Sir,

Tumors with myoepithelial cell component have been recognized for some time within the salivary gland and, although rare, have also been described in the breast [2, 3, 5]. Examples include adenoid cystic carcinoma, adenomyoepithelioma, low-grade adenosquamous (syringomatous) carcinoma, pure malignant myoepithelioma (myoepithelial carcinoma) and poorly differentiated myoepithelial-rich breast carcinoma.

The morphology of tumors showing myoepithelial differentiation is generally different to that of tumors derived from luminal cells. Pure myoepithelial carcinomas tend to resemble sarcomas by having a predominantly spindle cell pattern of growth. Although there are only a few reports in the literature, it seems that no fewer than 50% of the published cases had an aggressive behavior [2]. Metastases have been described in five reports, with sites including ribs, lumbar spine, bones, lung and brain, lung, regional lymph nodes and jaw.

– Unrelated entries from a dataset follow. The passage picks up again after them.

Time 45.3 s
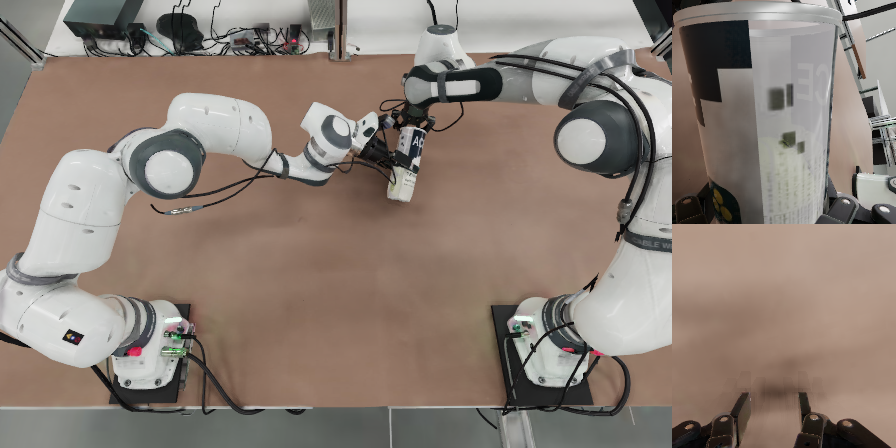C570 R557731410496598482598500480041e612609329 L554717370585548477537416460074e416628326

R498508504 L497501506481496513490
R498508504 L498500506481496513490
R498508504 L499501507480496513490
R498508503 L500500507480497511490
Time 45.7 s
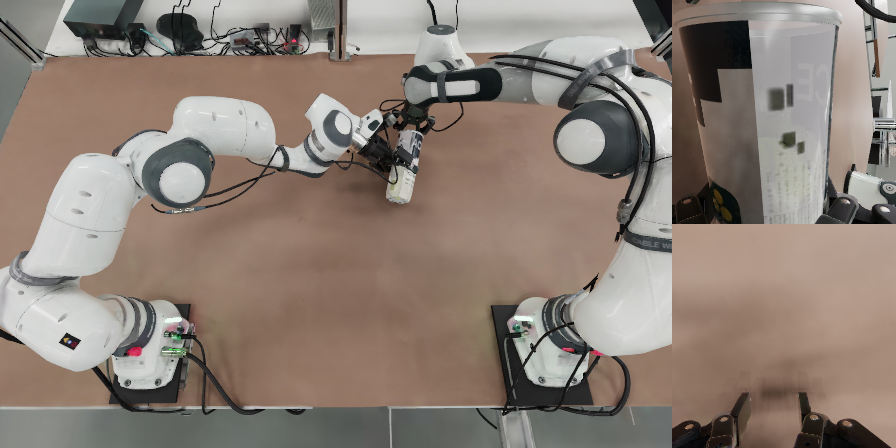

We have previously reported molecular cytogenetic data on pure myoepithelial carcinomas using comparative genomic hybridization (CGH) analysis [4]. While myoepithelial carcinomas showed overlap in the regions of DNA copy number change relative to ductal carcinomas of no special type (IDC-NST), they exhibited far fewer genetic alterations. The most common changes were losses at 11q, 16p, 16q, 17p and 17q, aberrations frequently seen in invasive ductal carcinomas. Given the rarity of myoepithelial cell transformation, and their aggressive behavior, these regions may harbor critical genes in breast tumorigenesis.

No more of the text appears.